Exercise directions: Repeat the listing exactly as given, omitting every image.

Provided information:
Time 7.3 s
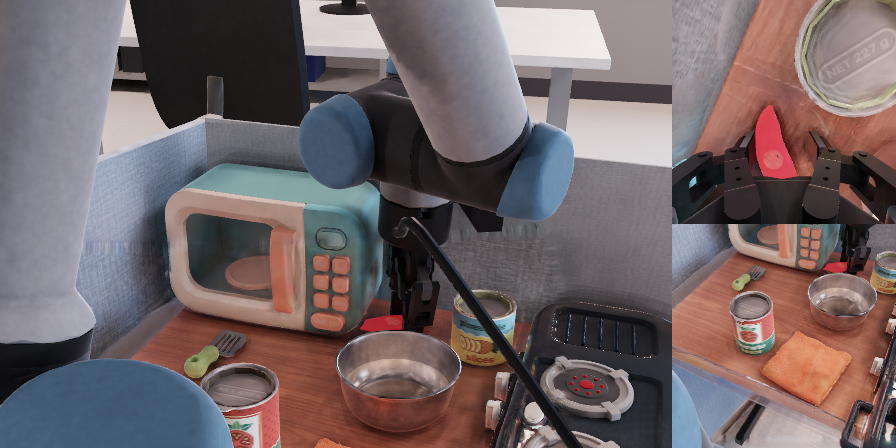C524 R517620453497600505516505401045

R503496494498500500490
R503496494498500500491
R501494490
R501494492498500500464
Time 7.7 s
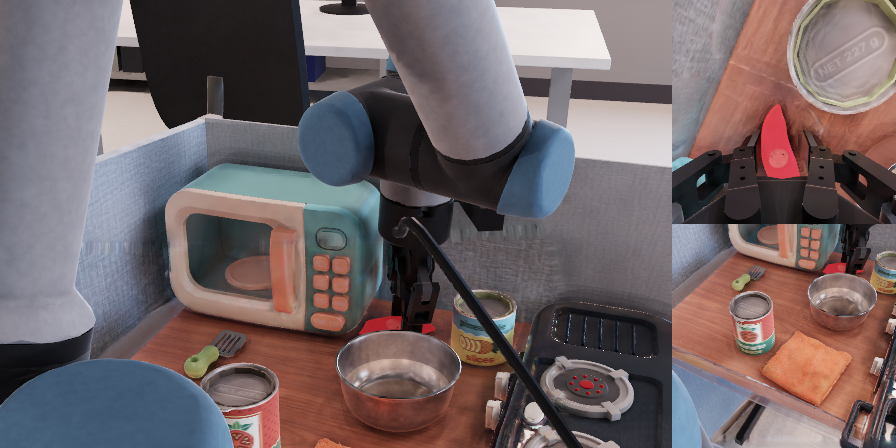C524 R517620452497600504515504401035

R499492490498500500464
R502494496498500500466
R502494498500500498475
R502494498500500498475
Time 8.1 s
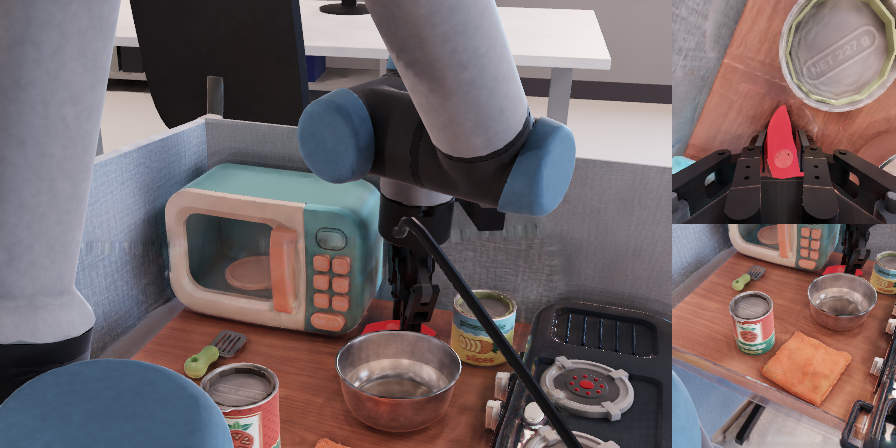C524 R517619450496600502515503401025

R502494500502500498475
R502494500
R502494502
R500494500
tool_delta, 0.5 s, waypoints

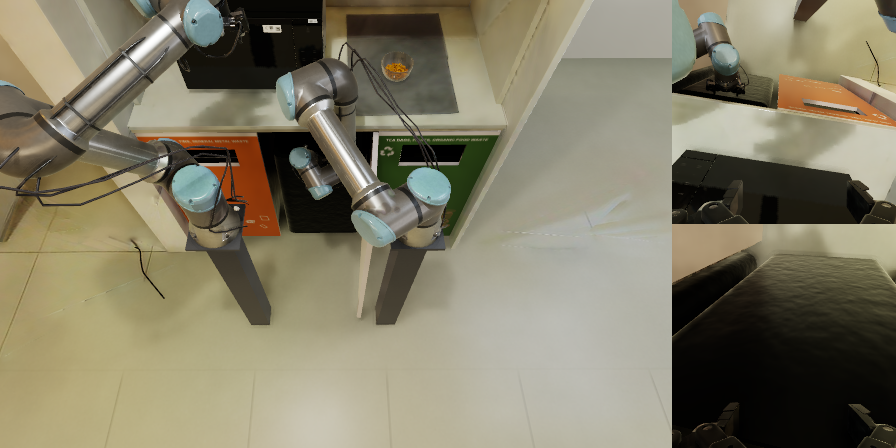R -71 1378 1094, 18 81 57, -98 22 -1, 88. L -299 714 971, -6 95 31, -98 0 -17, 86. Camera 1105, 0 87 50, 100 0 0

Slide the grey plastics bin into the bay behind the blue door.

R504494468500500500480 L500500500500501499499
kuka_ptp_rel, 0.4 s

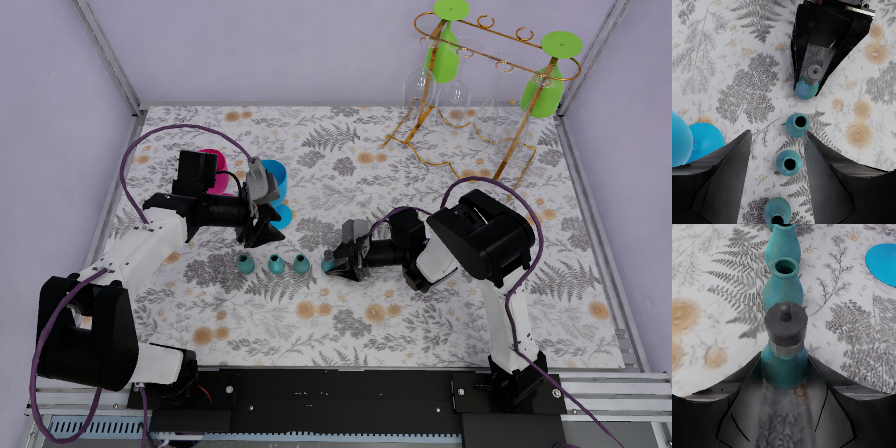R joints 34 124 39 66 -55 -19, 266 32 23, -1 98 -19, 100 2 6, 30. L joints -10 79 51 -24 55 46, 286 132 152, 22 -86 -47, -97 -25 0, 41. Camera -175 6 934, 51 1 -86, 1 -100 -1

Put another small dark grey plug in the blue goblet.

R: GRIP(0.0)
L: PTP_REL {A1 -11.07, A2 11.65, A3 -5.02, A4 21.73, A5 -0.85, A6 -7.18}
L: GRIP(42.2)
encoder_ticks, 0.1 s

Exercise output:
Time 7.3 s
C524 R517620453497600505516505401045

R503496494498500500490
R503496494498500500491
R501494490
R501494492498500500464
Time 7.7 s
C524 R517620452497600504515504401035

R499492490498500500464
R502494496498500500466
R502494498500500498475
R502494498500500498475
Time 8.1 s
C524 R517619450496600502515503401025

R502494500502500498475
R502494500
R502494502
R500494500
tool_delta, 0.5 s, waypoints

R -71 1378 1094, 18 81 57, -98 22 -1, 88. L -299 714 971, -6 95 31, -98 0 -17, 86. Camera 1105, 0 87 50, 100 0 0

Slide the grey plastics bin into the bay behind the blue door.

R504494468500500500480 L500500500500501499499
kuka_ptp_rel, 0.4 s

R joints 34 124 39 66 -55 -19, 266 32 23, -1 98 -19, 100 2 6, 30. L joints -10 79 51 -24 55 46, 286 132 152, 22 -86 -47, -97 -25 0, 41. Camera -175 6 934, 51 1 -86, 1 -100 -1

Put another small dark grey plug in the blue goblet.

R: GRIP(0.0)
L: PTP_REL {A1 -11.07, A2 11.65, A3 -5.02, A4 21.73, A5 -0.85, A6 -7.18}
L: GRIP(42.2)
encoder_ticks, 0.1 s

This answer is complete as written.